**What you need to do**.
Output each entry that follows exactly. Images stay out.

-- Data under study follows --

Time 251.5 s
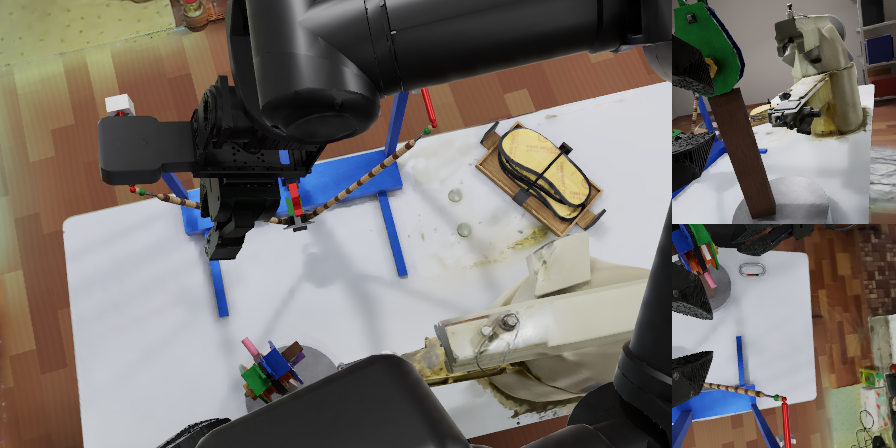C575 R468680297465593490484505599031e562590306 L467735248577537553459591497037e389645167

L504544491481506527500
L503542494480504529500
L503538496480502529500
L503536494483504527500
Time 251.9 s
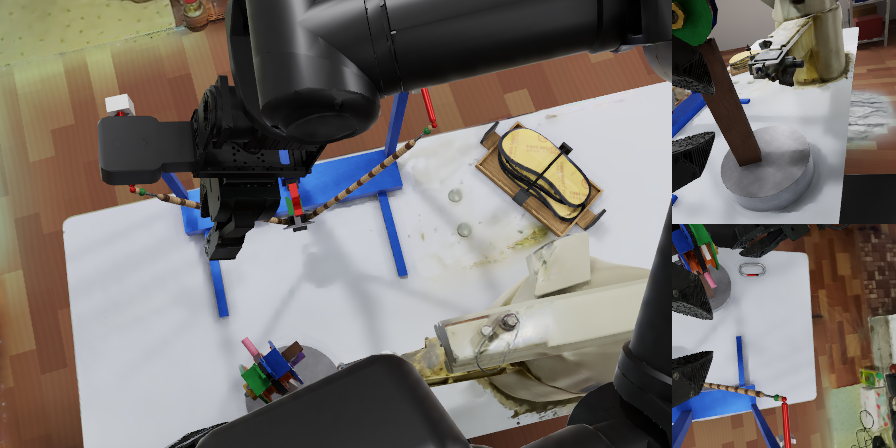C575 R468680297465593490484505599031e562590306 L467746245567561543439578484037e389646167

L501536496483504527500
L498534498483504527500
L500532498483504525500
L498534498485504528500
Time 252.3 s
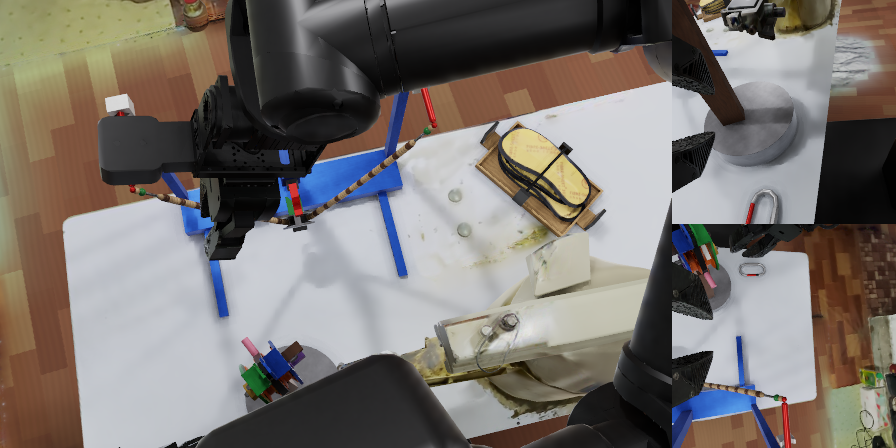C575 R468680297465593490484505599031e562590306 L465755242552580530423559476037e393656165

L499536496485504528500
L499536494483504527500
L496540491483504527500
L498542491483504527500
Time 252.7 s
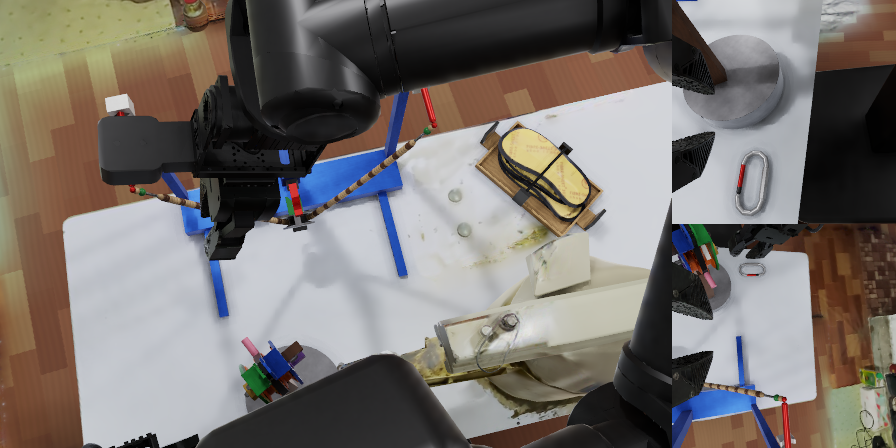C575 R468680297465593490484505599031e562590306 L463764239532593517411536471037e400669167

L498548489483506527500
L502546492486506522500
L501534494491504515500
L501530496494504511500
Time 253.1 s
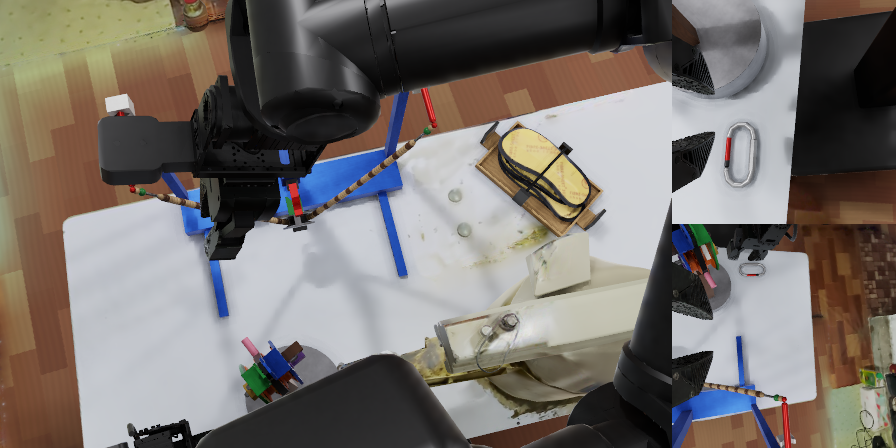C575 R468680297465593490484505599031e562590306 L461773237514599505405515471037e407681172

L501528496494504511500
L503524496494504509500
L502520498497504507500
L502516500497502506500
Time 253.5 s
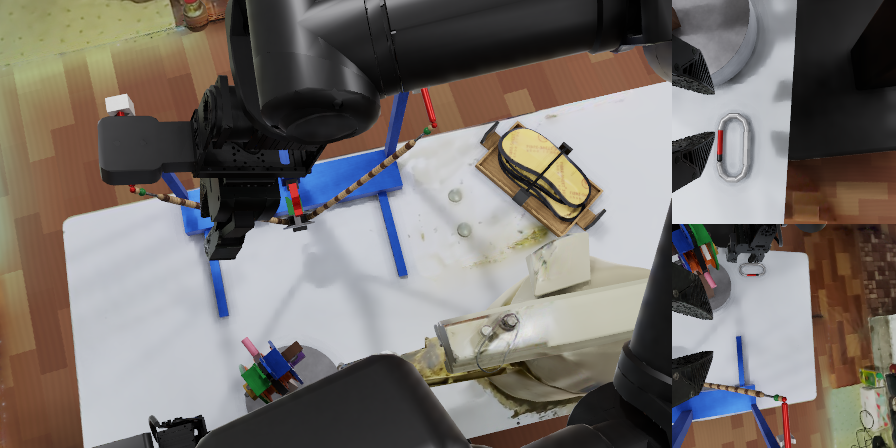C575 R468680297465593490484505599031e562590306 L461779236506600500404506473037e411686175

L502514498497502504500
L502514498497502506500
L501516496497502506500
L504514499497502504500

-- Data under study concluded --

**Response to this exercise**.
Time 251.5 s
C575 R468680297465593490484505599031e562590306 L467735248577537553459591497037e389645167

L504544491481506527500
L503542494480504529500
L503538496480502529500
L503536494483504527500
Time 251.9 s
C575 R468680297465593490484505599031e562590306 L467746245567561543439578484037e389646167

L501536496483504527500
L498534498483504527500
L500532498483504525500
L498534498485504528500
Time 252.3 s
C575 R468680297465593490484505599031e562590306 L465755242552580530423559476037e393656165

L499536496485504528500
L499536494483504527500
L496540491483504527500
L498542491483504527500
Time 252.7 s
C575 R468680297465593490484505599031e562590306 L463764239532593517411536471037e400669167

L498548489483506527500
L502546492486506522500
L501534494491504515500
L501530496494504511500
Time 253.1 s
C575 R468680297465593490484505599031e562590306 L461773237514599505405515471037e407681172

L501528496494504511500
L503524496494504509500
L502520498497504507500
L502516500497502506500
Time 253.5 s
C575 R468680297465593490484505599031e562590306 L461779236506600500404506473037e411686175

L502514498497502504500
L502514498497502506500
L501516496497502506500
L504514499497502504500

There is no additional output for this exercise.